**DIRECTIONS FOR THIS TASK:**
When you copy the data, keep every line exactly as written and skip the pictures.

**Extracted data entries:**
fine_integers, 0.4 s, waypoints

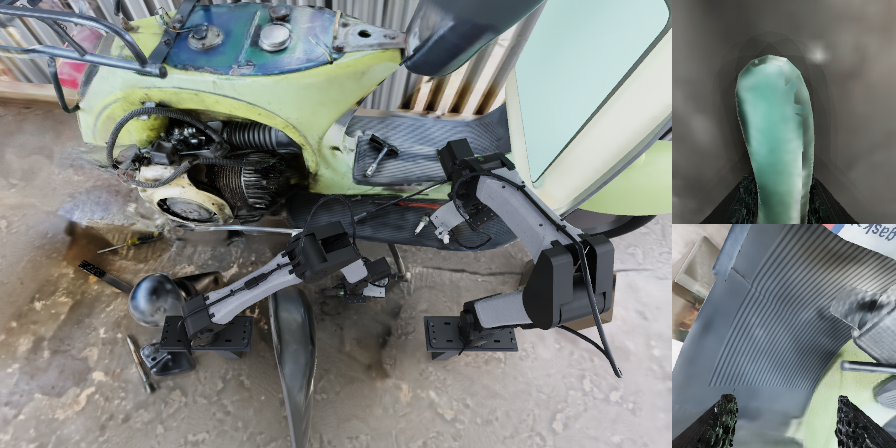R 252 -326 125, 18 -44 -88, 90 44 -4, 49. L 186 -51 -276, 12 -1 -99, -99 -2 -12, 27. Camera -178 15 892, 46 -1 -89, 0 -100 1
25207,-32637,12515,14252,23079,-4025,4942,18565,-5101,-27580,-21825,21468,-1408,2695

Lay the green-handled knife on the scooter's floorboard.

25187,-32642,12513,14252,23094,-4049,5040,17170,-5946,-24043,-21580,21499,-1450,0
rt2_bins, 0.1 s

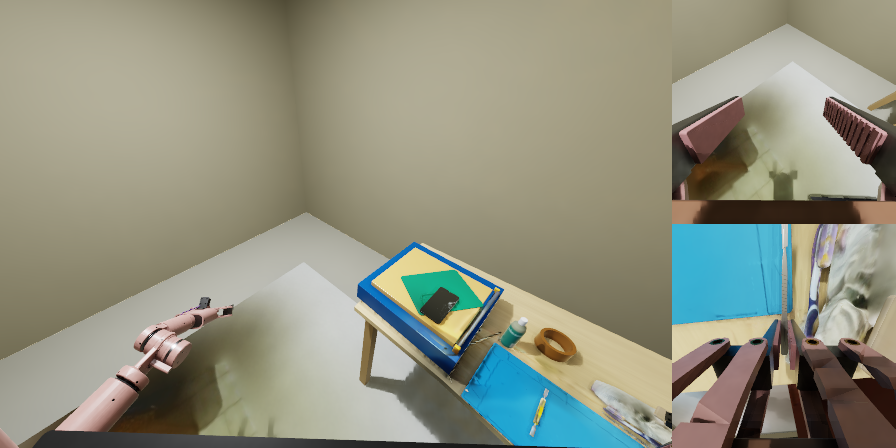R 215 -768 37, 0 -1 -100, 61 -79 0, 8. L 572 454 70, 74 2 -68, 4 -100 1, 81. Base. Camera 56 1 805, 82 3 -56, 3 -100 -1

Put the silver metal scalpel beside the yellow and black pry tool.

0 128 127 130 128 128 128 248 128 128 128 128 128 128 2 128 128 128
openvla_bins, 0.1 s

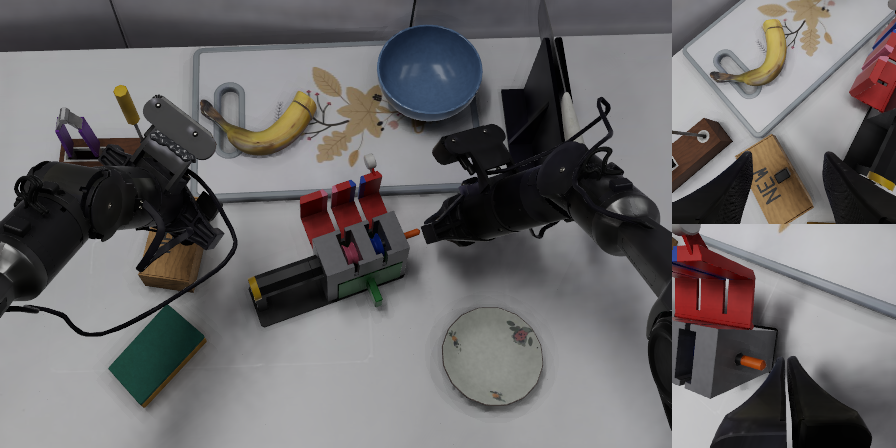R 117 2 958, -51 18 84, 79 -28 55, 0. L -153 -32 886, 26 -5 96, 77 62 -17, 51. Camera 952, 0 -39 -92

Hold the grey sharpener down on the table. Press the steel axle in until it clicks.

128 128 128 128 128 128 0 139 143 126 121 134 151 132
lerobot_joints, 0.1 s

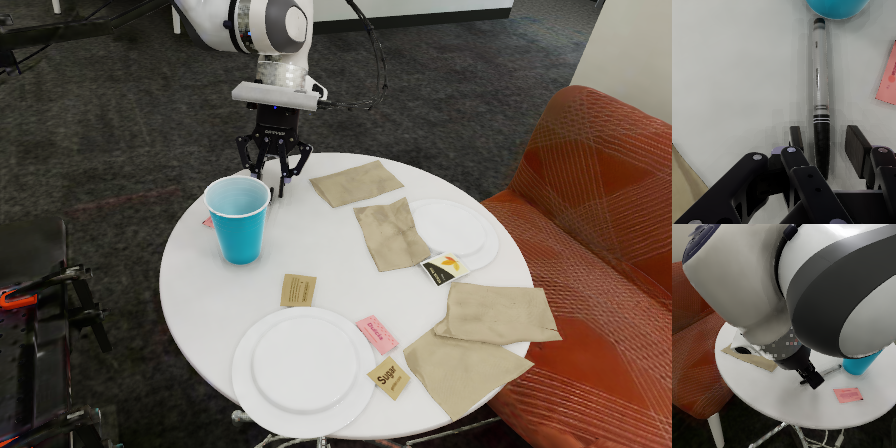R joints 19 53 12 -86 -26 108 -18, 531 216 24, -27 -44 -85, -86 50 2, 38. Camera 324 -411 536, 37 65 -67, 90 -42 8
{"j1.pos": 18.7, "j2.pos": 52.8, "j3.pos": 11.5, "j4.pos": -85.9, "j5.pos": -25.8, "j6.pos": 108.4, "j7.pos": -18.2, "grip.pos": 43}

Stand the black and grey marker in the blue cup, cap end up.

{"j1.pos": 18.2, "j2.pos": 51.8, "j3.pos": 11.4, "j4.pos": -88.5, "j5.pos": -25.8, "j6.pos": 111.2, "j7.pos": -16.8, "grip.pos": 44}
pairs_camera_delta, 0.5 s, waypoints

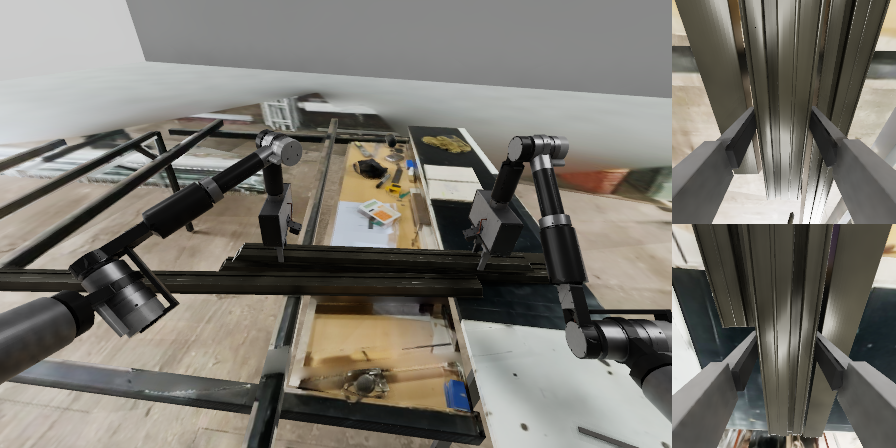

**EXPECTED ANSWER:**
fine_integers, 0.4 s, waypoints

R 252 -326 125, 18 -44 -88, 90 44 -4, 49. L 186 -51 -276, 12 -1 -99, -99 -2 -12, 27. Camera -178 15 892, 46 -1 -89, 0 -100 1
25207,-32637,12515,14252,23079,-4025,4942,18565,-5101,-27580,-21825,21468,-1408,2695

Lay the green-handled knife on the scooter's floorboard.

25187,-32642,12513,14252,23094,-4049,5040,17170,-5946,-24043,-21580,21499,-1450,0
rt2_bins, 0.1 s

R 215 -768 37, 0 -1 -100, 61 -79 0, 8. L 572 454 70, 74 2 -68, 4 -100 1, 81. Base. Camera 56 1 805, 82 3 -56, 3 -100 -1

Put the silver metal scalpel beside the yellow and black pry tool.

0 128 127 130 128 128 128 248 128 128 128 128 128 128 2 128 128 128
openvla_bins, 0.1 s

R 117 2 958, -51 18 84, 79 -28 55, 0. L -153 -32 886, 26 -5 96, 77 62 -17, 51. Camera 952, 0 -39 -92

Hold the grey sharpener down on the table. Press the steel axle in until it clicks.

128 128 128 128 128 128 0 139 143 126 121 134 151 132
lerobot_joints, 0.1 s

R joints 19 53 12 -86 -26 108 -18, 531 216 24, -27 -44 -85, -86 50 2, 38. Camera 324 -411 536, 37 65 -67, 90 -42 8
{"j1.pos": 18.7, "j2.pos": 52.8, "j3.pos": 11.5, "j4.pos": -85.9, "j5.pos": -25.8, "j6.pos": 108.4, "j7.pos": -18.2, "grip.pos": 43}

Stand the black and grey marker in the blue cup, cap end up.

{"j1.pos": 18.2, "j2.pos": 51.8, "j3.pos": 11.4, "j4.pos": -88.5, "j5.pos": -25.8, "j6.pos": 111.2, "j7.pos": -16.8, "grip.pos": 44}
pairs_camera_delta, 0.5 s, waypoints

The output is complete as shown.